Processing of conducting polymers for biologica applications
Organic electroactive materials are used to produce flexible and easily processable electronic devices, such as organic light-emitting diodes, transistors and photovoltaic cells. Alongside these well-established applications, organic electroactive materials have been introduced in bioelectronics, where electronic signals are translated into ionic biosignals and vice versa. Examples of bioelectronic devices are sensors based on organic electrochemical transistors (OECTs).
The objective of this project is to provide a deeper understanding of the working mechanism of OECTs by exploring how the device electrical characteristics depend on the processing of the conducting polymer film.

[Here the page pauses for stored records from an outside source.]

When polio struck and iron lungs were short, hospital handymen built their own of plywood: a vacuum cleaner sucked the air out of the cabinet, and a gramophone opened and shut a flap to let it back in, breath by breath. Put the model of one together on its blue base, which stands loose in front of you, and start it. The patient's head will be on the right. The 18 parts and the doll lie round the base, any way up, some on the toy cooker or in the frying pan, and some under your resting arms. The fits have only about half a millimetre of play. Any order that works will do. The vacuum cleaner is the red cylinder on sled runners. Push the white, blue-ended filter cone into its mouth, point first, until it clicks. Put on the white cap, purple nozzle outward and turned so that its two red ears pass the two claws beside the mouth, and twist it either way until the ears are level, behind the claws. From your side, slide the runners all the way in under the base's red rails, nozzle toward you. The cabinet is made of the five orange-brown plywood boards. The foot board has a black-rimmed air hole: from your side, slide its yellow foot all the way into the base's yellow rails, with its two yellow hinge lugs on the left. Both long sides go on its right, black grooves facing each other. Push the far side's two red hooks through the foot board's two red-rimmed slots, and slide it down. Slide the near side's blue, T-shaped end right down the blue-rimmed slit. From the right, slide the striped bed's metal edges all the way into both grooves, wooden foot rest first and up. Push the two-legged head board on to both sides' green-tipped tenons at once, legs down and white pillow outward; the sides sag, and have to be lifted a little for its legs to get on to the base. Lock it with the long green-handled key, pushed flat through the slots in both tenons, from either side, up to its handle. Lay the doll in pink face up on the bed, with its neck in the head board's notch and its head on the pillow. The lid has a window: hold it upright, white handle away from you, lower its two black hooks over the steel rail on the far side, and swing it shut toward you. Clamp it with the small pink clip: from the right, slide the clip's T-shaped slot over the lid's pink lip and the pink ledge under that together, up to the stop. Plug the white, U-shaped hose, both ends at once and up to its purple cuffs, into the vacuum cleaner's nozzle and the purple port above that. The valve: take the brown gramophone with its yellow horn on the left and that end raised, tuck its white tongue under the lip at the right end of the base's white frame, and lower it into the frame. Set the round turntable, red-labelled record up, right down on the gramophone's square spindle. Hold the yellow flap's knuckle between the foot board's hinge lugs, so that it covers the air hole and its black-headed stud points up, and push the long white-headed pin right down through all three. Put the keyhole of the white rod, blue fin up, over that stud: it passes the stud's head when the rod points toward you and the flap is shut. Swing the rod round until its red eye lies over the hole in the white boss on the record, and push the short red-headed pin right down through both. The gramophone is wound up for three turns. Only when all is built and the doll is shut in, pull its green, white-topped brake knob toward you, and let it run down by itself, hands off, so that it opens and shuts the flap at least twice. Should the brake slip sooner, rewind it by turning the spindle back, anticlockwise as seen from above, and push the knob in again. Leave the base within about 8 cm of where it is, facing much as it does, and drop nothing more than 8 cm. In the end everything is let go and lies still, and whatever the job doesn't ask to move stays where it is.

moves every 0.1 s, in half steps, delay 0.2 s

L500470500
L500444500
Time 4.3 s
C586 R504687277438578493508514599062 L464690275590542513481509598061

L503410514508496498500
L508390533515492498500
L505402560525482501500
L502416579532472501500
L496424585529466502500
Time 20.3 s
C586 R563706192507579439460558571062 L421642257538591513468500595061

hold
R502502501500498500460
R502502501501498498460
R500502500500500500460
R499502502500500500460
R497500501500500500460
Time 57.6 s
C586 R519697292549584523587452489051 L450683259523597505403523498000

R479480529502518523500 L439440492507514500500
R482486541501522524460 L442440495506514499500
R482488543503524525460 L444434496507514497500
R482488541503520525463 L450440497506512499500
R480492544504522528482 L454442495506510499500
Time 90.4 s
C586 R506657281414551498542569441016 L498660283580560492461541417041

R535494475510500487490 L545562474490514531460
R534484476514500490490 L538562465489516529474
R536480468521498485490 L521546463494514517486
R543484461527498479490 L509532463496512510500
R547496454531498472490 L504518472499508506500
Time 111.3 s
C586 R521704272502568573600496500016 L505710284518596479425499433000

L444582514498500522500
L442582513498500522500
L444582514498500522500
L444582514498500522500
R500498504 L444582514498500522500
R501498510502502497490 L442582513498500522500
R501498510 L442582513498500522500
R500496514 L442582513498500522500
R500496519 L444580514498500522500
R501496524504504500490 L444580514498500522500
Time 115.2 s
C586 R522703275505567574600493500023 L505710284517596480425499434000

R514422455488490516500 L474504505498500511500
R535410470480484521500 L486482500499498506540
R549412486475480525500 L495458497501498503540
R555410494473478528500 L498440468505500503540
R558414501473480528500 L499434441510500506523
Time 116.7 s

Conducting polymer films will be deposited by different techniques, to explore how film processing affects the doping/dedoping processes. We will use spin-coating and vapor phase polymerization. We expect to obtain films with different doping/dedoping characteristics, which will shed light on the role of film processing on the ability of the conducting film to accommodate ions. The conducting polymer of choice for films to be processed by spin-coating is PEDOT:PSS. PEDOT:PSS is used because of its high conductivity, biocompatibility, and chemical stability. VPP will yield films of PEDOT doped with p-toluenesulfonate (or tosylate, TOS). PEDOT:PSS and PEDOT:TOS are expected to lead to different operation mechanisms of operation in OECTs. In PEDOT:PSS the dopant anions (PSS-) are essentially immobile, since they are part of a polymer chain. Therefore the OECT current modulation is controlled mainly by incorporation of electrolyte cations. In PEDOT:TOS the dopant ions (TOS-) can be released during dedoping, therefore the dedoping process is a result of both cation incorporation and anion release.
Spin-coated PEDOT:PSS films will be obtained from commercial aqueous suspensions, which need to be mixed with an organic compound (secondary dopant) to increase film conductivity. After spin-coating, the films will be annealed to temperatures higher than 100 °C to remove the excess of water and solvents. Although the role of secondary dopants is still under debate, it has been ascertained that their presence is required to achieve high conductivity. Typically employed secondary dopants are ethylene glycol, dimethyl sulfoxide, sorbitol, glycerol and, recently, polyethylene glycol. To date, it is still unclear which one of these secondary dopants is best suited for OECTs. We will investigate various formulations, with the aim to elucidate the correlation between the conductivity and the effectiveness of the doping/dedoping process.
VPP of PEDOT will be performed as follows. A layer of oxidant solution (Fe(III) p-toluenesulfonate tosylate, TOS) and pyridine dissolved in isopropanol will be deposited on the substrate. After annealing to 80 °C, the substrate will be transferred to the VPP vacuum chamber and exposed to vapors of the EDOT momoner, which will polymerize when in contact with the oxidant. Finally the substrate will be rinsed in ethanol (to remove excess of oxidant) and dried for a few hours at 50°C. This process yields PEDOT doped with the counter ion TOS-.